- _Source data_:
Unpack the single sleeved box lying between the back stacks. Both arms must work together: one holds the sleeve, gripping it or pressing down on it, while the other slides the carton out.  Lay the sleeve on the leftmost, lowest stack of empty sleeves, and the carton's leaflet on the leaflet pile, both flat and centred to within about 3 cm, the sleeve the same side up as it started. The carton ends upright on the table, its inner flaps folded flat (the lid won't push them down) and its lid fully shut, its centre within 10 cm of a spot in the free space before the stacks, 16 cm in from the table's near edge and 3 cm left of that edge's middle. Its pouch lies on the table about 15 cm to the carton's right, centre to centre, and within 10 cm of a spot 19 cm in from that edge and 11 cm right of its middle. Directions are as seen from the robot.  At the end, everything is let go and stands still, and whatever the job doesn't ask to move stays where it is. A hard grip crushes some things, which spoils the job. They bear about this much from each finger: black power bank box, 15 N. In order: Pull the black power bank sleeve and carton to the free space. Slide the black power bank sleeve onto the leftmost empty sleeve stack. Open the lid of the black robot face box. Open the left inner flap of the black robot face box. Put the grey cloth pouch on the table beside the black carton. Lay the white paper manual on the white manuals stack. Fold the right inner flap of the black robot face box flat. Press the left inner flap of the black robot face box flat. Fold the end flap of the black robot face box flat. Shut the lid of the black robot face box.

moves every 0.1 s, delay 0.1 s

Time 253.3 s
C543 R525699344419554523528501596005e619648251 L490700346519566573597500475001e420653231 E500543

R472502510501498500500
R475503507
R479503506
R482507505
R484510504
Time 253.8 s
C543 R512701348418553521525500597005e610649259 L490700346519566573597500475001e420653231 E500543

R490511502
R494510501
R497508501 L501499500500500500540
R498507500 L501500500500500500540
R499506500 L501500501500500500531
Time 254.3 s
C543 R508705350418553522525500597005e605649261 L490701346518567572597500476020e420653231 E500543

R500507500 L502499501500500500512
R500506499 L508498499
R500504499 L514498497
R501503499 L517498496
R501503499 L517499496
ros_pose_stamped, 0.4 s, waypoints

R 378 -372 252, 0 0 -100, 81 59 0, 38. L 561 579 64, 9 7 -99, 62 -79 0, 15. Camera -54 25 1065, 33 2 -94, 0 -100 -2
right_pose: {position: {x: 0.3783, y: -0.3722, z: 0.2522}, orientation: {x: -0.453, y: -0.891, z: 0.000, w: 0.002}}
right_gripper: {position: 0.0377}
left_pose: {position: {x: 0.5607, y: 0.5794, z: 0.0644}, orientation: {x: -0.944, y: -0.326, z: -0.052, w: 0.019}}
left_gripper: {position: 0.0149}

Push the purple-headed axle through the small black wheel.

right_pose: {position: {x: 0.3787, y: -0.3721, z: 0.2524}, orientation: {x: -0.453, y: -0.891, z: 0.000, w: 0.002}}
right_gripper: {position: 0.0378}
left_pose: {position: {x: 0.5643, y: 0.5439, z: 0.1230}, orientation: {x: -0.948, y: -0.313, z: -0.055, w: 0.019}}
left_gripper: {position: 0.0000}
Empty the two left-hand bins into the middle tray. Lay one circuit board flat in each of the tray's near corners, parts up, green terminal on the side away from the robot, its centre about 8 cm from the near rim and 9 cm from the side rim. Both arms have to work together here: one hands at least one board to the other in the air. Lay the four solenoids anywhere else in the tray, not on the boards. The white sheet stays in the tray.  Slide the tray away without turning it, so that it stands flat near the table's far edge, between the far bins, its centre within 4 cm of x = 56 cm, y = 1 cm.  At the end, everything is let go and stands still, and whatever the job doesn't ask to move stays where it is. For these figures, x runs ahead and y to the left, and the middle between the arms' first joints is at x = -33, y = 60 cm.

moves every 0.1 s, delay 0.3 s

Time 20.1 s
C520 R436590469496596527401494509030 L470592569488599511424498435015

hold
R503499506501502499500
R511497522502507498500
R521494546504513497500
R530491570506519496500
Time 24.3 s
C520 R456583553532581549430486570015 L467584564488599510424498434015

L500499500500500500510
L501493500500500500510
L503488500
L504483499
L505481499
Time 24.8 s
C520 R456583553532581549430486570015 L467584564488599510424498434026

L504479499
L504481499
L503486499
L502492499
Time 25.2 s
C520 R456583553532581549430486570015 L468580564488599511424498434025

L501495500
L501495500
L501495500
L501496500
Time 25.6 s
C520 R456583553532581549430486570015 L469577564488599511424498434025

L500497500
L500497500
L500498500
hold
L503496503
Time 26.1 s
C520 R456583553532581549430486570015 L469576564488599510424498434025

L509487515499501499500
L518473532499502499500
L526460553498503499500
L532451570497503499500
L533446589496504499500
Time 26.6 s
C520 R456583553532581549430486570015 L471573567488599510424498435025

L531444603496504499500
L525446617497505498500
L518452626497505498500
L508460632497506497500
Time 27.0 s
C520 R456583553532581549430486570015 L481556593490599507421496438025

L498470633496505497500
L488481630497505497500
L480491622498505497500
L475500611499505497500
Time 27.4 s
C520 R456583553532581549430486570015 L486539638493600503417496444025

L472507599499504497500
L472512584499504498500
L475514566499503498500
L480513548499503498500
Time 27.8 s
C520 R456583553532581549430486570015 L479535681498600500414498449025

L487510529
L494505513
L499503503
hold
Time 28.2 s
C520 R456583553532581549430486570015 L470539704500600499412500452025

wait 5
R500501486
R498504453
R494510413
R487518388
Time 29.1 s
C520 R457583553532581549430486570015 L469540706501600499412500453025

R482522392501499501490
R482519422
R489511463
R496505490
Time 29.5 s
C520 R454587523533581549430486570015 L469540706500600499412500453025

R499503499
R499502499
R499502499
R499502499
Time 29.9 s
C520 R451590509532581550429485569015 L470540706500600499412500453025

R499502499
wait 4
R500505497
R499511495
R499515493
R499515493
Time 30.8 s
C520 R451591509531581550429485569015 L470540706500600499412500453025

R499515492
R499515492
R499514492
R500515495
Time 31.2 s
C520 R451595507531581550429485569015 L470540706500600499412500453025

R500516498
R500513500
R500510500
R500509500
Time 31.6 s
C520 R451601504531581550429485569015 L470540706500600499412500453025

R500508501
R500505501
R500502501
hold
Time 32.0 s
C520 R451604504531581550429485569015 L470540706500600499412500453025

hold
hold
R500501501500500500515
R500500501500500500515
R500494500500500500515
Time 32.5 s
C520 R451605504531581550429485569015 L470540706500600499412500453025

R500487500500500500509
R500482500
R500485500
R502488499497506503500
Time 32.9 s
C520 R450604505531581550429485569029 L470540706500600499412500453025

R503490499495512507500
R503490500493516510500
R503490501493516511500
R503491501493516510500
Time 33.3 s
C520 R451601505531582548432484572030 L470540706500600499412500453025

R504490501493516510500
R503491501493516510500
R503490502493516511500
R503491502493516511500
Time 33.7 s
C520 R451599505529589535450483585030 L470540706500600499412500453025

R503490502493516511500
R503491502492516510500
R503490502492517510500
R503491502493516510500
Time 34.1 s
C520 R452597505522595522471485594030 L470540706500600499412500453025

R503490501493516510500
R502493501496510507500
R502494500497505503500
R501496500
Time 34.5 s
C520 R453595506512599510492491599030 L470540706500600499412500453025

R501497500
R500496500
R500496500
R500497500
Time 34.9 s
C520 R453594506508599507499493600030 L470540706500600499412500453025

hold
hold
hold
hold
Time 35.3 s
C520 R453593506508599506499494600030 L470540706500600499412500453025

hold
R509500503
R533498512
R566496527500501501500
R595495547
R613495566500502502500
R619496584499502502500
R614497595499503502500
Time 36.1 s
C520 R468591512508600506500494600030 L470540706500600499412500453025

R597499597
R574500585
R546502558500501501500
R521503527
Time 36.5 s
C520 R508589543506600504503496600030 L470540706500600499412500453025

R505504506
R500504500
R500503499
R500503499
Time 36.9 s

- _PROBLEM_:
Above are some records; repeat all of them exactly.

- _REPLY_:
Unpack the single sleeved box lying between the back stacks. Both arms must work together: one holds the sleeve, gripping it or pressing down on it, while the other slides the carton out.  Lay the sleeve on the leftmost, lowest stack of empty sleeves, and the carton's leaflet on the leaflet pile, both flat and centred to within about 3 cm, the sleeve the same side up as it started. The carton ends upright on the table, its inner flaps folded flat (the lid won't push them down) and its lid fully shut, its centre within 10 cm of a spot in the free space before the stacks, 16 cm in from the table's near edge and 3 cm left of that edge's middle. Its pouch lies on the table about 15 cm to the carton's right, centre to centre, and within 10 cm of a spot 19 cm in from that edge and 11 cm right of its middle. Directions are as seen from the robot.  At the end, everything is let go and stands still, and whatever the job doesn't ask to move stays where it is. A hard grip crushes some things, which spoils the job. They bear about this much from each finger: black power bank box, 15 N. In order: Pull the black power bank sleeve and carton to the free space. Slide the black power bank sleeve onto the leftmost empty sleeve stack. Open the lid of the black robot face box. Open the left inner flap of the black robot face box. Put the grey cloth pouch on the table beside the black carton. Lay the white paper manual on the white manuals stack. Fold the right inner flap of the black robot face box flat. Press the left inner flap of the black robot face box flat. Fold the end flap of the black robot face box flat. Shut the lid of the black robot face box.

moves every 0.1 s, delay 0.1 s

Time 253.3 s
C543 R525699344419554523528501596005e619648251 L490700346519566573597500475001e420653231 E500543

R472502510501498500500
R475503507
R479503506
R482507505
R484510504
Time 253.8 s
C543 R512701348418553521525500597005e610649259 L490700346519566573597500475001e420653231 E500543

R490511502
R494510501
R497508501 L501499500500500500540
R498507500 L501500500500500500540
R499506500 L501500501500500500531
Time 254.3 s
C543 R508705350418553522525500597005e605649261 L490701346518567572597500476020e420653231 E500543

R500507500 L502499501500500500512
R500506499 L508498499
R500504499 L514498497
R501503499 L517498496
R501503499 L517499496
ros_pose_stamped, 0.4 s, waypoints

R 378 -372 252, 0 0 -100, 81 59 0, 38. L 561 579 64, 9 7 -99, 62 -79 0, 15. Camera -54 25 1065, 33 2 -94, 0 -100 -2
right_pose: {position: {x: 0.3783, y: -0.3722, z: 0.2522}, orientation: {x: -0.453, y: -0.891, z: 0.000, w: 0.002}}
right_gripper: {position: 0.0377}
left_pose: {position: {x: 0.5607, y: 0.5794, z: 0.0644}, orientation: {x: -0.944, y: -0.326, z: -0.052, w: 0.019}}
left_gripper: {position: 0.0149}

Push the purple-headed axle through the small black wheel.

right_pose: {position: {x: 0.3787, y: -0.3721, z: 0.2524}, orientation: {x: -0.453, y: -0.891, z: 0.000, w: 0.002}}
right_gripper: {position: 0.0378}
left_pose: {position: {x: 0.5643, y: 0.5439, z: 0.1230}, orientation: {x: -0.948, y: -0.313, z: -0.055, w: 0.019}}
left_gripper: {position: 0.0000}
Empty the two left-hand bins into the middle tray. Lay one circuit board flat in each of the tray's near corners, parts up, green terminal on the side away from the robot, its centre about 8 cm from the near rim and 9 cm from the side rim. Both arms have to work together here: one hands at least one board to the other in the air. Lay the four solenoids anywhere else in the tray, not on the boards. The white sheet stays in the tray.  Slide the tray away without turning it, so that it stands flat near the table's far edge, between the far bins, its centre within 4 cm of x = 56 cm, y = 1 cm.  At the end, everything is let go and stands still, and whatever the job doesn't ask to move stays where it is. For these figures, x runs ahead and y to the left, and the middle between the arms' first joints is at x = -33, y = 60 cm.

moves every 0.1 s, delay 0.3 s

Time 20.1 s
C520 R436590469496596527401494509030 L470592569488599511424498435015

hold
R503499506501502499500
R511497522502507498500
R521494546504513497500
R530491570506519496500
Time 24.3 s
C520 R456583553532581549430486570015 L467584564488599510424498434015

L500499500500500500510
L501493500500500500510
L503488500
L504483499
L505481499
Time 24.8 s
C520 R456583553532581549430486570015 L467584564488599510424498434026

L504479499
L504481499
L503486499
L502492499
Time 25.2 s
C520 R456583553532581549430486570015 L468580564488599511424498434025

L501495500
L501495500
L501495500
L501496500
Time 25.6 s
C520 R456583553532581549430486570015 L469577564488599511424498434025

L500497500
L500497500
L500498500
hold
L503496503
Time 26.1 s
C520 R456583553532581549430486570015 L469576564488599510424498434025

L509487515499501499500
L518473532499502499500
L526460553498503499500
L532451570497503499500
L533446589496504499500
Time 26.6 s
C520 R456583553532581549430486570015 L471573567488599510424498435025

L531444603496504499500
L525446617497505498500
L518452626497505498500
L508460632497506497500
Time 27.0 s
C520 R456583553532581549430486570015 L481556593490599507421496438025

L498470633496505497500
L488481630497505497500
L480491622498505497500
L475500611499505497500
Time 27.4 s
C520 R456583553532581549430486570015 L486539638493600503417496444025

L472507599499504497500
L472512584499504498500
L475514566499503498500
L480513548499503498500
Time 27.8 s
C520 R456583553532581549430486570015 L479535681498600500414498449025

L487510529
L494505513
L499503503
hold
Time 28.2 s
C520 R456583553532581549430486570015 L470539704500600499412500452025

wait 5
R500501486
R498504453
R494510413
R487518388
Time 29.1 s
C520 R457583553532581549430486570015 L469540706501600499412500453025

R482522392501499501490
R482519422
R489511463
R496505490
Time 29.5 s
C520 R454587523533581549430486570015 L469540706500600499412500453025

R499503499
R499502499
R499502499
R499502499
Time 29.9 s
C520 R451590509532581550429485569015 L470540706500600499412500453025

R499502499
wait 4
R500505497
R499511495
R499515493
R499515493
Time 30.8 s
C520 R451591509531581550429485569015 L470540706500600499412500453025

R499515492
R499515492
R499514492
R500515495
Time 31.2 s
C520 R451595507531581550429485569015 L470540706500600499412500453025

R500516498
R500513500
R500510500
R500509500
Time 31.6 s
C520 R451601504531581550429485569015 L470540706500600499412500453025

R500508501
R500505501
R500502501
hold
Time 32.0 s
C520 R451604504531581550429485569015 L470540706500600499412500453025

hold
hold
R500501501500500500515
R500500501500500500515
R500494500500500500515
Time 32.5 s
C520 R451605504531581550429485569015 L470540706500600499412500453025

R500487500500500500509
R500482500
R500485500
R502488499497506503500
Time 32.9 s
C520 R450604505531581550429485569029 L470540706500600499412500453025

R503490499495512507500
R503490500493516510500
R503490501493516511500
R503491501493516510500
Time 33.3 s
C520 R451601505531582548432484572030 L470540706500600499412500453025

R504490501493516510500
R503491501493516510500
R503490502493516511500
R503491502493516511500
Time 33.7 s
C520 R451599505529589535450483585030 L470540706500600499412500453025

R503490502493516511500
R503491502492516510500
R503490502492517510500
R503491502493516510500
Time 34.1 s
C520 R452597505522595522471485594030 L470540706500600499412500453025

R503490501493516510500
R502493501496510507500
R502494500497505503500
R501496500
Time 34.5 s
C520 R453595506512599510492491599030 L470540706500600499412500453025

R501497500
R500496500
R500496500
R500497500
Time 34.9 s
C520 R453594506508599507499493600030 L470540706500600499412500453025

hold
hold
hold
hold
Time 35.3 s
C520 R453593506508599506499494600030 L470540706500600499412500453025

hold
R509500503
R533498512
R566496527500501501500
R595495547
R613495566500502502500
R619496584499502502500
R614497595499503502500
Time 36.1 s
C520 R468591512508600506500494600030 L470540706500600499412500453025

R597499597
R574500585
R546502558500501501500
R521503527
Time 36.5 s
C520 R508589543506600504503496600030 L470540706500600499412500453025

R505504506
R500504500
R500503499
R500503499
Time 36.9 s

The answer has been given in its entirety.